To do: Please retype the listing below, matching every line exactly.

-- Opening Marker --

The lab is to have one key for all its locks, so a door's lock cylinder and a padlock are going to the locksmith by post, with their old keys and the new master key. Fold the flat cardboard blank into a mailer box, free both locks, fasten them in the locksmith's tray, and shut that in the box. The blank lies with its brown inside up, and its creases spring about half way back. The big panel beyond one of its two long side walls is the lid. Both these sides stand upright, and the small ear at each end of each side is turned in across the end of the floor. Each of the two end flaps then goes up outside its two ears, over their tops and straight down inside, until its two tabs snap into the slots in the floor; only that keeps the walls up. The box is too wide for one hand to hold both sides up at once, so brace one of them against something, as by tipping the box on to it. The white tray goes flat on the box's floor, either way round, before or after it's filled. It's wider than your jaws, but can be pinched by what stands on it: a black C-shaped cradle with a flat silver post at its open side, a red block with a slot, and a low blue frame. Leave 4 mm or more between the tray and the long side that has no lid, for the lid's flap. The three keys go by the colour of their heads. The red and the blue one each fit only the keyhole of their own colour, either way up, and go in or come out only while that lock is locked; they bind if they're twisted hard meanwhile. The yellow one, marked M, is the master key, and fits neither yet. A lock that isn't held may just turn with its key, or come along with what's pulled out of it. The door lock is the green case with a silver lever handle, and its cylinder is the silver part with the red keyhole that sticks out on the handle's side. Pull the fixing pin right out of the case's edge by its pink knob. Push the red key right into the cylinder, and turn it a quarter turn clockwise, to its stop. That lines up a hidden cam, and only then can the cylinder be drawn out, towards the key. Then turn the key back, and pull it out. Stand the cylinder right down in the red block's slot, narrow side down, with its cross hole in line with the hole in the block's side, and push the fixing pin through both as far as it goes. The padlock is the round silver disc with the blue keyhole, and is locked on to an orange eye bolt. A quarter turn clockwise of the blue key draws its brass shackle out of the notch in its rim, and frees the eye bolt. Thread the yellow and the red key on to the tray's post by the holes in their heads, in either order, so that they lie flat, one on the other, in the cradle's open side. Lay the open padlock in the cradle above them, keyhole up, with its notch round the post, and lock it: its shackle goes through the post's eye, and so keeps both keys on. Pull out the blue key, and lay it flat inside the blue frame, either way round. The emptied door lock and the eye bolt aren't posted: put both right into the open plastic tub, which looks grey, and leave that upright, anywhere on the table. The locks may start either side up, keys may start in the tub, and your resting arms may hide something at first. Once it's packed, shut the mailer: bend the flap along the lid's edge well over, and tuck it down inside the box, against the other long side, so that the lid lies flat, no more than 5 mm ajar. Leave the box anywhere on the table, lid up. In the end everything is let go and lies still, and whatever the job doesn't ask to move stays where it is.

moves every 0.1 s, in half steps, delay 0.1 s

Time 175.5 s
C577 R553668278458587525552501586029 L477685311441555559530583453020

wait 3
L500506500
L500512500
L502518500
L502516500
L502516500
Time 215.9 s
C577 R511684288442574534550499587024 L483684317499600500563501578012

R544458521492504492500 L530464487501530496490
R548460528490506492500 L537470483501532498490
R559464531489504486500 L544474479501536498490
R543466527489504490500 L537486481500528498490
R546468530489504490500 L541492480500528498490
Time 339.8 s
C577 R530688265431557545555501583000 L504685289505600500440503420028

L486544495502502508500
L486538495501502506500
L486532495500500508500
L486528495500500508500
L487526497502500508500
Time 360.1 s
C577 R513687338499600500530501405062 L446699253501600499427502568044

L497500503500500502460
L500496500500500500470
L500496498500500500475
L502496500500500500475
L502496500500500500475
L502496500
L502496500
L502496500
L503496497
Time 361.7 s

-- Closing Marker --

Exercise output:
The lab is to have one key for all its locks, so a door's lock cylinder and a padlock are going to the locksmith by post, with their old keys and the new master key. Fold the flat cardboard blank into a mailer box, free both locks, fasten them in the locksmith's tray, and shut that in the box. The blank lies with its brown inside up, and its creases spring about half way back. The big panel beyond one of its two long side walls is the lid. Both these sides stand upright, and the small ear at each end of each side is turned in across the end of the floor. Each of the two end flaps then goes up outside its two ears, over their tops and straight down inside, until its two tabs snap into the slots in the floor; only that keeps the walls up. The box is too wide for one hand to hold both sides up at once, so brace one of them against something, as by tipping the box on to it. The white tray goes flat on the box's floor, either way round, before or after it's filled. It's wider than your jaws, but can be pinched by what stands on it: a black C-shaped cradle with a flat silver post at its open side, a red block with a slot, and a low blue frame. Leave 4 mm or more between the tray and the long side that has no lid, for the lid's flap. The three keys go by the colour of their heads. The red and the blue one each fit only the keyhole of their own colour, either way up, and go in or come out only while that lock is locked; they bind if they're twisted hard meanwhile. The yellow one, marked M, is the master key, and fits neither yet. A lock that isn't held may just turn with its key, or come along with what's pulled out of it. The door lock is the green case with a silver lever handle, and its cylinder is the silver part with the red keyhole that sticks out on the handle's side. Pull the fixing pin right out of the case's edge by its pink knob. Push the red key right into the cylinder, and turn it a quarter turn clockwise, to its stop. That lines up a hidden cam, and only then can the cylinder be drawn out, towards the key. Then turn the key back, and pull it out. Stand the cylinder right down in the red block's slot, narrow side down, with its cross hole in line with the hole in the block's side, and push the fixing pin through both as far as it goes. The padlock is the round silver disc with the blue keyhole, and is locked on to an orange eye bolt. A quarter turn clockwise of the blue key draws its brass shackle out of the notch in its rim, and frees the eye bolt. Thread the yellow and the red key on to the tray's post by the holes in their heads, in either order, so that they lie flat, one on the other, in the cradle's open side. Lay the open padlock in the cradle above them, keyhole up, with its notch round the post, and lock it: its shackle goes through the post's eye, and so keeps both keys on. Pull out the blue key, and lay it flat inside the blue frame, either way round. The emptied door lock and the eye bolt aren't posted: put both right into the open plastic tub, which looks grey, and leave that upright, anywhere on the table. The locks may start either side up, keys may start in the tub, and your resting arms may hide something at first. Once it's packed, shut the mailer: bend the flap along the lid's edge well over, and tuck it down inside the box, against the other long side, so that the lid lies flat, no more than 5 mm ajar. Leave the box anywhere on the table, lid up. In the end everything is let go and lies still, and whatever the job doesn't ask to move stays where it is.

moves every 0.1 s, in half steps, delay 0.1 s

Time 175.5 s
C577 R553668278458587525552501586029 L477685311441555559530583453020

wait 3
L500506500
L500512500
L502518500
L502516500
L502516500
Time 215.9 s
C577 R511684288442574534550499587024 L483684317499600500563501578012

R544458521492504492500 L530464487501530496490
R548460528490506492500 L537470483501532498490
R559464531489504486500 L544474479501536498490
R543466527489504490500 L537486481500528498490
R546468530489504490500 L541492480500528498490
Time 339.8 s
C577 R530688265431557545555501583000 L504685289505600500440503420028

L486544495502502508500
L486538495501502506500
L486532495500500508500
L486528495500500508500
L487526497502500508500
Time 360.1 s
C577 R513687338499600500530501405062 L446699253501600499427502568044

L497500503500500502460
L500496500500500500470
L500496498500500500475
L502496500500500500475
L502496500500500500475
L502496500
L502496500
L502496500
L503496497
Time 361.7 s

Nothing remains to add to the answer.